[Pycon] [new paper] "Jennifer Seale" - Multi-modal classification in PyTorch

Sab 19 Gen 2019 18:19:14 CET

Title: Multi-modal classification in PyTorch
Duration: 45 (includes Q&A)
Q&A Session: 15
Language: en
Type: Talk

Abstract: Recent work by Kiela et al. (2018) reveals that image and text multi-modal classification models far outperform both text- and image-only models. This talk will review work that extends Kiela et al.'s (2018) research by determining if accuracy in classification may be increased by the implementation of features that mimic human attributes. Novel multi-modal classification models are generated by implementing isolated, and then combined, feature adjustments to the bilinear gated model from Kiela et al. (2018). Attention is implemented in a ResNet model, and transfer learning implemented for language processing. The performance of each model over the MM-IMDB subset datasets is analyzed and compared to the baseline provided by Kiela et al. (2018). 
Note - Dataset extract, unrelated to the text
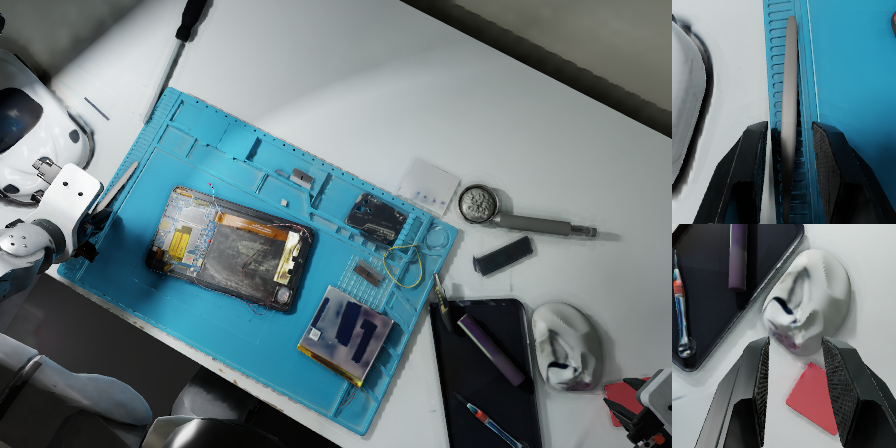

The work is implemented with PyTorch and the goal of the talk will be review details of the implementation, and performance of the model as compared to that recorded in Kiela et al. (2018). Attendees of this talk should have a basic familiarity with neural nets, developed in PyTorch for the purposes of NLP and computer vision.

Reference:
Kiela, Douwe, Edouard Grave, Armand Joulin, and Tomas Mikolov. 2018. Efficient large- scale multi-modal classification. arXiv preprint arXiv:1802.02892.

Tags: [u'mathematical-modelling']